Page 2 of 5 FirstFirst 12345 LastLast
Results 16 to 30 of 70
  1. #16
    Fantastic Member
    Join Date
    Jun 2015
    Posts
    361

    Default

    Congratulations you found the one character they did a lot of WWII stuff within stories written in the 60s on. how important did they treat WWII when Jay showed up? Alan? The JSA for crossovers? No, they aged some of them 20 years and then stuck them right back into the unaging status quo as everyone else. Black Carny alone shows how little they were thinking about 'they MUST be attached to the 40s and be aging'

  2. #17

    Default

    Quote Originally Posted by Factor View Post
    To me the best solution is saying that after the JSA disbanded in the 50s, they (along with those connected to them) were displaced in time. I’d personally use Johnny Thunder as the means for that.
    They’d return a few years earlier than Superman’s debut, only to realise their past activities would be considered as urban legends. Fearing the world was no longer ready for the reemergence of metahumans, they’d have kids and live “normal” lives until the dawn of the new age of heroes would prompt them out of retirement to reform the JSA.

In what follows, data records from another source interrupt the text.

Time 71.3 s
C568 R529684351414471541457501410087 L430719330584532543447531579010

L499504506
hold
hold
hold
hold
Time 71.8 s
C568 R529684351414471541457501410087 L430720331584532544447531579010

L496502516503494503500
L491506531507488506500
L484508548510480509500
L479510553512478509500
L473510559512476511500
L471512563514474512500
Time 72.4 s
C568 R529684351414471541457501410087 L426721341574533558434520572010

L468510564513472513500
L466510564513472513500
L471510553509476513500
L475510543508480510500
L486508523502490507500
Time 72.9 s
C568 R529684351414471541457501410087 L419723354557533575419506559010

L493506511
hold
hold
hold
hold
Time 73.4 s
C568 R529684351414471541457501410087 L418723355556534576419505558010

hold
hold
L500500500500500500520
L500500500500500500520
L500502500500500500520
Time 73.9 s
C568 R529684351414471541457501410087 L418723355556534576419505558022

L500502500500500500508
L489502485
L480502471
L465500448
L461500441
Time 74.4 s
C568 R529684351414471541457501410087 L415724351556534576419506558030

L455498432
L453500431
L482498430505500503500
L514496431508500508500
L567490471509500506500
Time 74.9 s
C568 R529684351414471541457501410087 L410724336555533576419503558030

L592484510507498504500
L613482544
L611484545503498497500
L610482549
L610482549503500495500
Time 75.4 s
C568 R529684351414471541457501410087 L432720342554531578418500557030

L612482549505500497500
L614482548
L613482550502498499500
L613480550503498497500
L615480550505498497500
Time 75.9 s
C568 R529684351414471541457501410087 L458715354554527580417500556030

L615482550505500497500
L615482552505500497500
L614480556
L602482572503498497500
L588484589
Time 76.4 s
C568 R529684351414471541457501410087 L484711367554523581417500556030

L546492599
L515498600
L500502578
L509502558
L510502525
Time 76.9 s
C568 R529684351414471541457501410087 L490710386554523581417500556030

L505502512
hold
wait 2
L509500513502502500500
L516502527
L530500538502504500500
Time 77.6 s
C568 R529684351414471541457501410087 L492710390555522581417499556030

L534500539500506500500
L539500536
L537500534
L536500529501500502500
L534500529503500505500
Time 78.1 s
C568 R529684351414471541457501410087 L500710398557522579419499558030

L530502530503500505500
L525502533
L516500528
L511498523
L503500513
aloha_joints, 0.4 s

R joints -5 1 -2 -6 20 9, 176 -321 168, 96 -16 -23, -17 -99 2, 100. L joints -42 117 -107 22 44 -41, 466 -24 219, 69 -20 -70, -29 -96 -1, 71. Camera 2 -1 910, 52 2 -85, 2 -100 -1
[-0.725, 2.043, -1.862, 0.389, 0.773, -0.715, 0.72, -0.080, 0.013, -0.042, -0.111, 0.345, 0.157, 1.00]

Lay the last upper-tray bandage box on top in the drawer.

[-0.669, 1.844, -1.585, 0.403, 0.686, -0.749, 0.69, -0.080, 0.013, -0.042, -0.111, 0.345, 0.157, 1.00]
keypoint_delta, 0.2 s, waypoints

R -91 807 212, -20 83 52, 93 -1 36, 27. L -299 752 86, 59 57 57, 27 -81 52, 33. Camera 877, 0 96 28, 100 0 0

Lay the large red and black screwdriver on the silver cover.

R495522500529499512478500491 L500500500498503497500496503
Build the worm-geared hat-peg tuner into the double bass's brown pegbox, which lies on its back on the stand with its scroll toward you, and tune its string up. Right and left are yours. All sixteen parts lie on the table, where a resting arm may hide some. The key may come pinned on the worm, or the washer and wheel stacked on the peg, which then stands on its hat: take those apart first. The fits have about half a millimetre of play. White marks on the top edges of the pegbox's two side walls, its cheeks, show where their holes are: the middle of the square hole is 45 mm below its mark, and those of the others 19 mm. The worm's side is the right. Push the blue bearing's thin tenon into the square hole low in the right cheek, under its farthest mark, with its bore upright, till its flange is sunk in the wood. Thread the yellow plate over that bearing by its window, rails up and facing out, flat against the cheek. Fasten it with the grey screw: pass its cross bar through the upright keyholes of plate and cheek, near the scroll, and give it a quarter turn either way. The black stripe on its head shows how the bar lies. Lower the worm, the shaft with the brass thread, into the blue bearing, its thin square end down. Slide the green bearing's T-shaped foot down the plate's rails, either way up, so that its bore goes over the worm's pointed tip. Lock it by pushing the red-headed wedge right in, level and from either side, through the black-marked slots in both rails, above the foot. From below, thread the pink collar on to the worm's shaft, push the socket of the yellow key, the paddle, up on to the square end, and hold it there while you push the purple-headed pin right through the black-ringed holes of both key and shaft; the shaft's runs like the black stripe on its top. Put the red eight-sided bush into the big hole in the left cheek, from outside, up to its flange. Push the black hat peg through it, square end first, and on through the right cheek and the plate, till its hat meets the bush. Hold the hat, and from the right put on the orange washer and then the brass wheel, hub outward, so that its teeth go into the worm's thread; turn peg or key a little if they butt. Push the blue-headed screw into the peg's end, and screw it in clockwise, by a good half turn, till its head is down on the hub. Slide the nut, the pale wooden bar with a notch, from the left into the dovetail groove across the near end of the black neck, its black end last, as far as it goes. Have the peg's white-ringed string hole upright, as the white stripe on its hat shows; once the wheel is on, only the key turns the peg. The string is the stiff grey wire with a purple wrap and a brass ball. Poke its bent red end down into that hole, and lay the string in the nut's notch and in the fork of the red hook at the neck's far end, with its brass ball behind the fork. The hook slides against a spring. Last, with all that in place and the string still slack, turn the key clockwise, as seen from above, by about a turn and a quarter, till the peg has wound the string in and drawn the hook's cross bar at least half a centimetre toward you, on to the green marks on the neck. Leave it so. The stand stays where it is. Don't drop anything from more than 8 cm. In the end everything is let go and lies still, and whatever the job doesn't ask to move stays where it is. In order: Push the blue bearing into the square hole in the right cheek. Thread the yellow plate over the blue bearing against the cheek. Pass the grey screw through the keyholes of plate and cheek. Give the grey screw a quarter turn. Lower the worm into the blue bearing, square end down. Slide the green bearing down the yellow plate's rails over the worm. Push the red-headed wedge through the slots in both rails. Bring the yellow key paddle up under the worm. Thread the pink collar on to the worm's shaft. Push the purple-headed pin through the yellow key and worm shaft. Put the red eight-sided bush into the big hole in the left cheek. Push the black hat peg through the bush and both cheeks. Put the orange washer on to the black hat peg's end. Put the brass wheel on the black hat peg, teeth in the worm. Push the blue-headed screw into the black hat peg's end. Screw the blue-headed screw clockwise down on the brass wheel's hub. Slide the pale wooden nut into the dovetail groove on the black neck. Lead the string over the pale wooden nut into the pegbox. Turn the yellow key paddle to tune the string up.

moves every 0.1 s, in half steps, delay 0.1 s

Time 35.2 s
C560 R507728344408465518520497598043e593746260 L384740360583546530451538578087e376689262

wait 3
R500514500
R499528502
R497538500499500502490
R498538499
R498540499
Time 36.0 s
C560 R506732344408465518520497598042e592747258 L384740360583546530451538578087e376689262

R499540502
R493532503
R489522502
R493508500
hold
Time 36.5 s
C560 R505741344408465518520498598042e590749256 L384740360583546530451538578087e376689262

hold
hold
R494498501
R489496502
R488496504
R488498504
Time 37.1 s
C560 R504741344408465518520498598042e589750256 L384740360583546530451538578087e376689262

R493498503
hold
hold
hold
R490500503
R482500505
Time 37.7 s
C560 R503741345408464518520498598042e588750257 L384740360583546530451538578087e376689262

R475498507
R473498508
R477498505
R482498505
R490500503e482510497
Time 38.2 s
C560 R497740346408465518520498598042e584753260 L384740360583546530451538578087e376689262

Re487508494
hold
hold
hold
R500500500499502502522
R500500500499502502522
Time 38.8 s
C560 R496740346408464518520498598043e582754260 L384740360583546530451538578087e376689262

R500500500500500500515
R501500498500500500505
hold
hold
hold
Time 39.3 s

    This way, there’d always be a variable decades-long gap between their original adventures and their return to the “present”, but it would be easy to explain why so many original JSAers would still be active and why their children could be in their prime.
    I came here to say the same thing. Any JSA member who needs to be saved for the present day could have been trapped in another dimension ala Ragnarok and by the time they got out decades have passed.

    I also like Jim Kelly's idea of giving the JSA the Generations treatment. Maybe that's what the new Earth 2 should be; a world where the original Golden Age stories, 80's Infinity Inc and All Star Squadron happened but it's set in the new 20's or 30's focusing on the grand kids or great grand kids of the original JSA.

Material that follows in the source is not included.